Елисеева: Граф обладал коммерческой жилкой, что очень поспособствовало развитию города. Дела вел успешно, плотно сотрудничал с многонациональной и разнокультурной армией коммерсантов — в его приемной собирались деловые люди, играли в бильярд, обсуждали многомиллионные вложения. Позже Воронцова записали в гонители Пушкина, и напрасно. Он мог избавиться от «неудобного чиновника» одним росчерком пера, но понимал, что это еще больше усугубит положение ссыльного. Так что «на саранчу» поэта послали не из желания унизить — скорее, чтобы спокойно убрать из города: перевести, как это принято у военных, предварительно приставив к какой-нибудь награде за отличие в сложной экспедиции. Но Александр Сергеевич оскорбился, что кто-то позволил себе им распорядиться. Противостояние было не частным: в лице Воронцова и Пушкина скрестились две морали: старая — «служилая» и новая — «независимого человека». Донесение написал в стихах: 

Саранча летела, летела.
И села. Сидела, сидела,
Все съела. И вновь улетела. 

Воронцов «бумагу» принял, а полковнику Херехулидзе, ратовавшему за то, чтобы дерзкого коллежского секретаря наказали, напомнил, что и Суворов писал императрице рифмованные рапорты: «Слава Богу, слава Вам, Туртукай взят — и я там!»
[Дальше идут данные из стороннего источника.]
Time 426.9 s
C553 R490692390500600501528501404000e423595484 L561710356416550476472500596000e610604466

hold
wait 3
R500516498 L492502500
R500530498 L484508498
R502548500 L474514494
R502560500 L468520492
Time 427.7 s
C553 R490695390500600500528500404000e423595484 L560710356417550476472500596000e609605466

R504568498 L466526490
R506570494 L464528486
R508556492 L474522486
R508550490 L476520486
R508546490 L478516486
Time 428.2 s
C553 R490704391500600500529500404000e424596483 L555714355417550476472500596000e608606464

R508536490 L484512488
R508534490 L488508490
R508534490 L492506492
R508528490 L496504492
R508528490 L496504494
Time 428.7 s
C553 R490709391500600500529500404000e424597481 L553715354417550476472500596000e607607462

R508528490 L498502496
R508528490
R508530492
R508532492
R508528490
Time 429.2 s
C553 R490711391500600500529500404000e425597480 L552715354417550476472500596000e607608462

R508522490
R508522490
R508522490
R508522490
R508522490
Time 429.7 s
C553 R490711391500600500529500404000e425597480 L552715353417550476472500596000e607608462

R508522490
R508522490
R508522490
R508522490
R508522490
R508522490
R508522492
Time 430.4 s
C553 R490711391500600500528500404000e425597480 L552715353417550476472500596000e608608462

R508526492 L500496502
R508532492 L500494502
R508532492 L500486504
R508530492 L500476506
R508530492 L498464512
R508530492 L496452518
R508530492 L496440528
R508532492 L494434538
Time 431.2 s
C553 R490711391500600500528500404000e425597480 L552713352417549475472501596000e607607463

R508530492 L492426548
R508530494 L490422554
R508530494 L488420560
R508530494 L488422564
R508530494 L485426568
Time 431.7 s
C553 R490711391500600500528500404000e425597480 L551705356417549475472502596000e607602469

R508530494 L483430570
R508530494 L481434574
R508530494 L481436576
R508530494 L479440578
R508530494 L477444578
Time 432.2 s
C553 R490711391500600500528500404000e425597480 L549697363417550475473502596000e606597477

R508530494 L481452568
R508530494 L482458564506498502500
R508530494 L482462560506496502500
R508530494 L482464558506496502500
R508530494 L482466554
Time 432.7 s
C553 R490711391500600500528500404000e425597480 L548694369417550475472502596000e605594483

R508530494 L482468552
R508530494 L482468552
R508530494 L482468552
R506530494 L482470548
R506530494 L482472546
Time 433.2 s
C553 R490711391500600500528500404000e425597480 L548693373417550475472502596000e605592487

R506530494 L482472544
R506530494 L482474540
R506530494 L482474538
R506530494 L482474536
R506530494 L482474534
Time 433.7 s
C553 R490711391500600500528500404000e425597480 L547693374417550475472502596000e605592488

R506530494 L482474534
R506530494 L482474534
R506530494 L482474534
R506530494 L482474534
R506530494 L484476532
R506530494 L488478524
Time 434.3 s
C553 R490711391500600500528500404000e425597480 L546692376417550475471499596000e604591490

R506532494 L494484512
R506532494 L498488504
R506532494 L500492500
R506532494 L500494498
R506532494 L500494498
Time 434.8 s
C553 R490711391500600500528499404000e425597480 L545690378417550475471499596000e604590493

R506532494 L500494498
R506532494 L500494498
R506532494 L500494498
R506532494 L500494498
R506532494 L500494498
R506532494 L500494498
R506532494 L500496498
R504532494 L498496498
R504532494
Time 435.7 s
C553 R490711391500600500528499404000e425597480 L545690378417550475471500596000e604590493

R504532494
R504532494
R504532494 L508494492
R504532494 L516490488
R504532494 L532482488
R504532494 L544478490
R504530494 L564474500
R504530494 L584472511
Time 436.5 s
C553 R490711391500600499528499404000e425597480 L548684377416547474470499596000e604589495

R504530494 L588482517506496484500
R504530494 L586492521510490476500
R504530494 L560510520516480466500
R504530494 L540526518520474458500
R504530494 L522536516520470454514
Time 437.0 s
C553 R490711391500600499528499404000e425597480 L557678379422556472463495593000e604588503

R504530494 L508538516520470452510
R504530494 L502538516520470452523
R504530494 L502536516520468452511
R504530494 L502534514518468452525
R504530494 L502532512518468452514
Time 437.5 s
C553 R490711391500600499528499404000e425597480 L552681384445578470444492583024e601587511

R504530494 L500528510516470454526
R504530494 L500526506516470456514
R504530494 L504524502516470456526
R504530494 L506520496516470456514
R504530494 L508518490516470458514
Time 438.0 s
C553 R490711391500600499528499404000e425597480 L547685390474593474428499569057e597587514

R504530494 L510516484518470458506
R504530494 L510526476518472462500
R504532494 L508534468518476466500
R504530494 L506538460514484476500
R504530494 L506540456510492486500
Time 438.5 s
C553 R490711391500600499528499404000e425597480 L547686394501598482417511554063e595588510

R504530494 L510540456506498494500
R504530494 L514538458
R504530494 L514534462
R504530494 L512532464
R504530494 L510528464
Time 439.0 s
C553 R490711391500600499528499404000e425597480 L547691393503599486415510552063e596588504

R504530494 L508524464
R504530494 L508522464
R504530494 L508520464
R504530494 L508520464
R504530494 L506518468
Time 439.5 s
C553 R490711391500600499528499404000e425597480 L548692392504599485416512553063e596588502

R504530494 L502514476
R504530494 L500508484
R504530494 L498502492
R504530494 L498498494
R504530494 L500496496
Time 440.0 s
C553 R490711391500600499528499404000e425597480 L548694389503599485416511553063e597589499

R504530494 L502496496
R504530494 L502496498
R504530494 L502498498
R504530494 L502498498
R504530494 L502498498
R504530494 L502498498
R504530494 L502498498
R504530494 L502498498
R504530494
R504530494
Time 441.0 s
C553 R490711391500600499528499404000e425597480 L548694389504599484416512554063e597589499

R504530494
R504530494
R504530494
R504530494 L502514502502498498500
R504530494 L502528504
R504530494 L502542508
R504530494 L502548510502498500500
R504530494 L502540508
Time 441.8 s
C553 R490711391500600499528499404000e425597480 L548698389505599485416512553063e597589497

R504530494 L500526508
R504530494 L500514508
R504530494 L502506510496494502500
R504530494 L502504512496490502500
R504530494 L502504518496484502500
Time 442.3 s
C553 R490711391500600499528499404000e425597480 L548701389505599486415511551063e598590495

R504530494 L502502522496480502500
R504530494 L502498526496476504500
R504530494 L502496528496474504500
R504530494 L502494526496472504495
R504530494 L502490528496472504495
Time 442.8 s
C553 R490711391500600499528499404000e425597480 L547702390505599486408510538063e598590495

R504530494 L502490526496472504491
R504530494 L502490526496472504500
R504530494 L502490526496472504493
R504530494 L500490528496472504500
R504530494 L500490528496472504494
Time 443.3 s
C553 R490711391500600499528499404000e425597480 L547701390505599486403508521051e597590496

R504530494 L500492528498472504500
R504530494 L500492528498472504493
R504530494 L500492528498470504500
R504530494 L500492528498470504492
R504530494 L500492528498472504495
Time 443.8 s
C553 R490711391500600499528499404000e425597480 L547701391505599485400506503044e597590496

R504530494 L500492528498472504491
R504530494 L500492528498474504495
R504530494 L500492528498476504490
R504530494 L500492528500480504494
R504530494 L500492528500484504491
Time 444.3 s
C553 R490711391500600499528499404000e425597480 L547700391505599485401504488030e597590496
культура: В Вашей книге прозвучала мысль, что до южной ссылки Пушкин был в каком-то смысле «незаконным» принцем русской словесности.
Елисеева: Наши современники так привыкли видеть Александра Сергеевича первым поэтом, что забывают: тогда на него смотрели иначе. Корона Державина должна была перейти по наследству к Жуковскому или Карамзину. А за их спинами стояли Баратынский, Грибоедов, Вяземский, Катенин, Рылеев. Подтвердить свое право на первенство можно было только оглушительным успехом. Его и принесли южные поэмы: «Кавказский пленник», «Бахчисарайский фонтан», «Цыганы». Это позволило Вяземскому объявить о создании в России истинно романтического направления, во главе которого встал молодой поэт. Себя Петр Андреевич мыслил как критик и журналист. Перерождение в первого стихотворца России произошло, пока Пушкин жил в Одессе. Если на юг он ехал почти никому не известным дерзким мальчишкой, то возвращался в Михайловское триумфатором. По дороге его кормили и поили незнакомые люди, приходившие в восторг от одной фамилии. Именно на юге Пушкин вышел из тени — засиял.